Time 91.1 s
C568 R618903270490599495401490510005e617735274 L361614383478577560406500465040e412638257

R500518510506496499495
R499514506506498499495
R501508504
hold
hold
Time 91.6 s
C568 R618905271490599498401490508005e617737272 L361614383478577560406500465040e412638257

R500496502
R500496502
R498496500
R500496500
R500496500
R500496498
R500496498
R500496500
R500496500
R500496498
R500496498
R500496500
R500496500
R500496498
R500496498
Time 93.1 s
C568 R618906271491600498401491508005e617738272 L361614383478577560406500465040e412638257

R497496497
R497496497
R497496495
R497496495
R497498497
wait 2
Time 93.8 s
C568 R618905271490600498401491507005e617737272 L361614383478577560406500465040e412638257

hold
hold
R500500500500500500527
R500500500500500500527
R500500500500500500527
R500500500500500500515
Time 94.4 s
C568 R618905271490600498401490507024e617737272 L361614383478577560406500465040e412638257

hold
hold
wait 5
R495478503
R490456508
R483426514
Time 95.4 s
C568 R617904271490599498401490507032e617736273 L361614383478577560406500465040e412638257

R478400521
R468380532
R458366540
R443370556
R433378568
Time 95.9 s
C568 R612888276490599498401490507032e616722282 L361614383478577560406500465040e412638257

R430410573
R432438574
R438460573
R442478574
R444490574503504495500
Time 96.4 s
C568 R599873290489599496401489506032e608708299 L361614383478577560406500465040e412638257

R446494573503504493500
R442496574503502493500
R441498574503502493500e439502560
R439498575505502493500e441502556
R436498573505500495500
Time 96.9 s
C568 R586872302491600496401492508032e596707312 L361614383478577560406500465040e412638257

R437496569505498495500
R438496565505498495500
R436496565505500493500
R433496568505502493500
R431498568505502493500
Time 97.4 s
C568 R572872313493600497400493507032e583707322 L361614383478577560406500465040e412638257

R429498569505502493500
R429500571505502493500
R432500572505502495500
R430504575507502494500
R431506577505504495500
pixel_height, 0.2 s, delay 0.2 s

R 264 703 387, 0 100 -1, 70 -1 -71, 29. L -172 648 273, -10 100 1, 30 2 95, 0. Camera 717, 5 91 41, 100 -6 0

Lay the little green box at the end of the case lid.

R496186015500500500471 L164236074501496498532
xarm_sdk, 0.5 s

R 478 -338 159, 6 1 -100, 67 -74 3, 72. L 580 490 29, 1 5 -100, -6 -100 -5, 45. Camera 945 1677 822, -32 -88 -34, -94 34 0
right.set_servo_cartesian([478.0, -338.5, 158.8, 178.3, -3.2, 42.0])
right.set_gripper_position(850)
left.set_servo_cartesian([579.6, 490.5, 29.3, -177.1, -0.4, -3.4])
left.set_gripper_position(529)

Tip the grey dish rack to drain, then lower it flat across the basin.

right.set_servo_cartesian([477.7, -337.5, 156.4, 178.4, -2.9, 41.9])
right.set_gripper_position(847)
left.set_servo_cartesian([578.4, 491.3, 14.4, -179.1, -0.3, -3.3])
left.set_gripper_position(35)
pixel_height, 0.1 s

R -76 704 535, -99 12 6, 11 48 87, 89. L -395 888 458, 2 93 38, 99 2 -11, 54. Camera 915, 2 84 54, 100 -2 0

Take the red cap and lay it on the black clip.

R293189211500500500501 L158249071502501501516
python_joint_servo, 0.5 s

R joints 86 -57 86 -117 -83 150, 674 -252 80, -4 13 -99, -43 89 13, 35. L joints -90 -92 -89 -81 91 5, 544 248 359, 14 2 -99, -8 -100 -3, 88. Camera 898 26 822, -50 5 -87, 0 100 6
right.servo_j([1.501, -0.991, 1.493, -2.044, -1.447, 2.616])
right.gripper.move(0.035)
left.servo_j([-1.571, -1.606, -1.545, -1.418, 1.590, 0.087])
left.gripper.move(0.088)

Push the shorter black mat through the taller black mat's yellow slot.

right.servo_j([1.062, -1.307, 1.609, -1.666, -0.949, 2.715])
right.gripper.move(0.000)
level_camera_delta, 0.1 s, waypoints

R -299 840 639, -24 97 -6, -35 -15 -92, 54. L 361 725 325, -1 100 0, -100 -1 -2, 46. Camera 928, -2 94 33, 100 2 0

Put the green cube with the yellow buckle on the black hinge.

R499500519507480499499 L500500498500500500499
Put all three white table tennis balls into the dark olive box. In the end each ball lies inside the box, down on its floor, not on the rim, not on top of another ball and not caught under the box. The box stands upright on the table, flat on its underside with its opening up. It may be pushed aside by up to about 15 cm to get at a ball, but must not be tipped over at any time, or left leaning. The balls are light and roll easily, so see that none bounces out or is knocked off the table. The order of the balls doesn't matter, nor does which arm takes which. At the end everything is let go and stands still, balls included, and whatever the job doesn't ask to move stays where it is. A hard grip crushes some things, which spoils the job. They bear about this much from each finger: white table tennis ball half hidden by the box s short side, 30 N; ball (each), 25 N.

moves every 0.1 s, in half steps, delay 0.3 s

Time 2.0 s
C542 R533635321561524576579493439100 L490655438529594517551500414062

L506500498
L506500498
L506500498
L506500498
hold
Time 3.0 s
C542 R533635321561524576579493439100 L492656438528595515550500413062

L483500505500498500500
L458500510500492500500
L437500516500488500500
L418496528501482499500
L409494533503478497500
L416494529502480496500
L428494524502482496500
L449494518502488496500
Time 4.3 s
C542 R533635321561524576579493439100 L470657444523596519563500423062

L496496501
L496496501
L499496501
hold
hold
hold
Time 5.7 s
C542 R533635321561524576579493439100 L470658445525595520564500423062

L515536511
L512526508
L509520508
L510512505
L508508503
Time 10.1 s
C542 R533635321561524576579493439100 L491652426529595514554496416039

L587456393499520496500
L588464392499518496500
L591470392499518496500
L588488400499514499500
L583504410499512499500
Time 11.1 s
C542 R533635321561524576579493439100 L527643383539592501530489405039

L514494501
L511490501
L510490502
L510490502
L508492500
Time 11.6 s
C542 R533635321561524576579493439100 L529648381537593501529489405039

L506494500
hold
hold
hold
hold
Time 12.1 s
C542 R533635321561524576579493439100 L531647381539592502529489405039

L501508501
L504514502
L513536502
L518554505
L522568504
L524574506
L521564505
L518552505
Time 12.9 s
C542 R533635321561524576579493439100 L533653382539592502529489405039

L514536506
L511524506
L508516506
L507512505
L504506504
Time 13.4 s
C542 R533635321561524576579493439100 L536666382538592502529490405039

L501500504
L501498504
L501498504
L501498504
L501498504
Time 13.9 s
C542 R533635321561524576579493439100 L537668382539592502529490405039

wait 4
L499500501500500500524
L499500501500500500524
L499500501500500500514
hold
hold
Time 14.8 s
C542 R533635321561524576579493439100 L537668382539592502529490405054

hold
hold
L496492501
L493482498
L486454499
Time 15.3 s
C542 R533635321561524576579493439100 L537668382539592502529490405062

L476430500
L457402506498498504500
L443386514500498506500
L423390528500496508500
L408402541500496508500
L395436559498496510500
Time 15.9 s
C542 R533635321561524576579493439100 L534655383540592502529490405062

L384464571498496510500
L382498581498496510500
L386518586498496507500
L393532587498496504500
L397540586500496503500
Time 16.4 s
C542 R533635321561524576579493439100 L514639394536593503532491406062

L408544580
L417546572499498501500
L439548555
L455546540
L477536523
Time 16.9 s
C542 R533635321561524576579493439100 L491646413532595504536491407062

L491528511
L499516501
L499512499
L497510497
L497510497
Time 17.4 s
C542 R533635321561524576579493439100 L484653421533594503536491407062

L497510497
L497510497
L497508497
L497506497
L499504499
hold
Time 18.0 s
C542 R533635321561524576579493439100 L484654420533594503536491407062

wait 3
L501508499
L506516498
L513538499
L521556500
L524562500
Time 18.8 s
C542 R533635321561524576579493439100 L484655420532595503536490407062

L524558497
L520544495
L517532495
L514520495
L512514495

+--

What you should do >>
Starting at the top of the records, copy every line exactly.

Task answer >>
Time 91.1 s
C568 R618903270490599495401490510005e617735274 L361614383478577560406500465040e412638257

R500518510506496499495
R499514506506498499495
R501508504
hold
hold
Time 91.6 s
C568 R618905271490599498401490508005e617737272 L361614383478577560406500465040e412638257

R500496502
R500496502
R498496500
R500496500
R500496500
R500496498
R500496498
R500496500
R500496500
R500496498
R500496498
R500496500
R500496500
R500496498
R500496498
Time 93.1 s
C568 R618906271491600498401491508005e617738272 L361614383478577560406500465040e412638257

R497496497
R497496497
R497496495
R497496495
R497498497
wait 2
Time 93.8 s
C568 R618905271490600498401491507005e617737272 L361614383478577560406500465040e412638257

hold
hold
R500500500500500500527
R500500500500500500527
R500500500500500500527
R500500500500500500515
Time 94.4 s
C568 R618905271490600498401490507024e617737272 L361614383478577560406500465040e412638257

hold
hold
wait 5
R495478503
R490456508
R483426514
Time 95.4 s
C568 R617904271490599498401490507032e617736273 L361614383478577560406500465040e412638257

R478400521
R468380532
R458366540
R443370556
R433378568
Time 95.9 s
C568 R612888276490599498401490507032e616722282 L361614383478577560406500465040e412638257

R430410573
R432438574
R438460573
R442478574
R444490574503504495500
Time 96.4 s
C568 R599873290489599496401489506032e608708299 L361614383478577560406500465040e412638257

R446494573503504493500
R442496574503502493500
R441498574503502493500e439502560
R439498575505502493500e441502556
R436498573505500495500
Time 96.9 s
C568 R586872302491600496401492508032e596707312 L361614383478577560406500465040e412638257

R437496569505498495500
R438496565505498495500
R436496565505500493500
R433496568505502493500
R431498568505502493500
Time 97.4 s
C568 R572872313493600497400493507032e583707322 L361614383478577560406500465040e412638257

R429498569505502493500
R429500571505502493500
R432500572505502495500
R430504575507502494500
R431506577505504495500
pixel_height, 0.2 s, delay 0.2 s

R 264 703 387, 0 100 -1, 70 -1 -71, 29. L -172 648 273, -10 100 1, 30 2 95, 0. Camera 717, 5 91 41, 100 -6 0

Lay the little green box at the end of the case lid.

R496186015500500500471 L164236074501496498532
xarm_sdk, 0.5 s

R 478 -338 159, 6 1 -100, 67 -74 3, 72. L 580 490 29, 1 5 -100, -6 -100 -5, 45. Camera 945 1677 822, -32 -88 -34, -94 34 0
right.set_servo_cartesian([478.0, -338.5, 158.8, 178.3, -3.2, 42.0])
right.set_gripper_position(850)
left.set_servo_cartesian([579.6, 490.5, 29.3, -177.1, -0.4, -3.4])
left.set_gripper_position(529)

Tip the grey dish rack to drain, then lower it flat across the basin.

right.set_servo_cartesian([477.7, -337.5, 156.4, 178.4, -2.9, 41.9])
right.set_gripper_position(847)
left.set_servo_cartesian([578.4, 491.3, 14.4, -179.1, -0.3, -3.3])
left.set_gripper_position(35)
pixel_height, 0.1 s

R -76 704 535, -99 12 6, 11 48 87, 89. L -395 888 458, 2 93 38, 99 2 -11, 54. Camera 915, 2 84 54, 100 -2 0

Take the red cap and lay it on the black clip.

R293189211500500500501 L158249071502501501516
python_joint_servo, 0.5 s

R joints 86 -57 86 -117 -83 150, 674 -252 80, -4 13 -99, -43 89 13, 35. L joints -90 -92 -89 -81 91 5, 544 248 359, 14 2 -99, -8 -100 -3, 88. Camera 898 26 822, -50 5 -87, 0 100 6
right.servo_j([1.501, -0.991, 1.493, -2.044, -1.447, 2.616])
right.gripper.move(0.035)
left.servo_j([-1.571, -1.606, -1.545, -1.418, 1.590, 0.087])
left.gripper.move(0.088)

Push the shorter black mat through the taller black mat's yellow slot.

right.servo_j([1.062, -1.307, 1.609, -1.666, -0.949, 2.715])
right.gripper.move(0.000)
level_camera_delta, 0.1 s, waypoints

R -299 840 639, -24 97 -6, -35 -15 -92, 54. L 361 725 325, -1 100 0, -100 -1 -2, 46. Camera 928, -2 94 33, 100 2 0

Put the green cube with the yellow buckle on the black hinge.

R499500519507480499499 L500500498500500500499
Put all three white table tennis balls into the dark olive box. In the end each ball lies inside the box, down on its floor, not on the rim, not on top of another ball and not caught under the box. The box stands upright on the table, flat on its underside with its opening up. It may be pushed aside by up to about 15 cm to get at a ball, but must not be tipped over at any time, or left leaning. The balls are light and roll easily, so see that none bounces out or is knocked off the table. The order of the balls doesn't matter, nor does which arm takes which. At the end everything is let go and stands still, balls included, and whatever the job doesn't ask to move stays where it is. A hard grip crushes some things, which spoils the job. They bear about this much from each finger: white table tennis ball half hidden by the box s short side, 30 N; ball (each), 25 N.

moves every 0.1 s, in half steps, delay 0.3 s

Time 2.0 s
C542 R533635321561524576579493439100 L490655438529594517551500414062

L506500498
L506500498
L506500498
L506500498
hold
Time 3.0 s
C542 R533635321561524576579493439100 L492656438528595515550500413062

L483500505500498500500
L458500510500492500500
L437500516500488500500
L418496528501482499500
L409494533503478497500
L416494529502480496500
L428494524502482496500
L449494518502488496500
Time 4.3 s
C542 R533635321561524576579493439100 L470657444523596519563500423062

L496496501
L496496501
L499496501
hold
hold
hold
Time 5.7 s
C542 R533635321561524576579493439100 L470658445525595520564500423062

L515536511
L512526508
L509520508
L510512505
L508508503
Time 10.1 s
C542 R533635321561524576579493439100 L491652426529595514554496416039

L587456393499520496500
L588464392499518496500
L591470392499518496500
L588488400499514499500
L583504410499512499500
Time 11.1 s
C542 R533635321561524576579493439100 L527643383539592501530489405039

L514494501
L511490501
L510490502
L510490502
L508492500
Time 11.6 s
C542 R533635321561524576579493439100 L529648381537593501529489405039

L506494500
hold
hold
hold
hold
Time 12.1 s
C542 R533635321561524576579493439100 L531647381539592502529489405039

L501508501
L504514502
L513536502
L518554505
L522568504
L524574506
L521564505
L518552505
Time 12.9 s
C542 R533635321561524576579493439100 L533653382539592502529489405039

L514536506
L511524506
L508516506
L507512505
L504506504
Time 13.4 s
C542 R533635321561524576579493439100 L536666382538592502529490405039

L501500504
L501498504
L501498504
L501498504
L501498504
Time 13.9 s
C542 R533635321561524576579493439100 L537668382539592502529490405039

wait 4
L499500501500500500524
L499500501500500500524
L499500501500500500514
hold
hold
Time 14.8 s
C542 R533635321561524576579493439100 L537668382539592502529490405054

hold
hold
L496492501
L493482498
L486454499
Time 15.3 s
C542 R533635321561524576579493439100 L537668382539592502529490405062

L476430500
L457402506498498504500
L443386514500498506500
L423390528500496508500
L408402541500496508500
L395436559498496510500
Time 15.9 s
C542 R533635321561524576579493439100 L534655383540592502529490405062

L384464571498496510500
L382498581498496510500
L386518586498496507500
L393532587498496504500
L397540586500496503500
Time 16.4 s
C542 R533635321561524576579493439100 L514639394536593503532491406062

L408544580
L417546572499498501500
L439548555
L455546540
L477536523
Time 16.9 s
C542 R533635321561524576579493439100 L491646413532595504536491407062

L491528511
L499516501
L499512499
L497510497
L497510497
Time 17.4 s
C542 R533635321561524576579493439100 L484653421533594503536491407062

L497510497
L497510497
L497508497
L497506497
L499504499
hold
Time 18.0 s
C542 R533635321561524576579493439100 L484654420533594503536491407062

wait 3
L501508499
L506516498
L513538499
L521556500
L524562500
Time 18.8 s
C542 R533635321561524576579493439100 L484655420532595503536490407062

L524558497
L520544495
L517532495
L514520495
L512514495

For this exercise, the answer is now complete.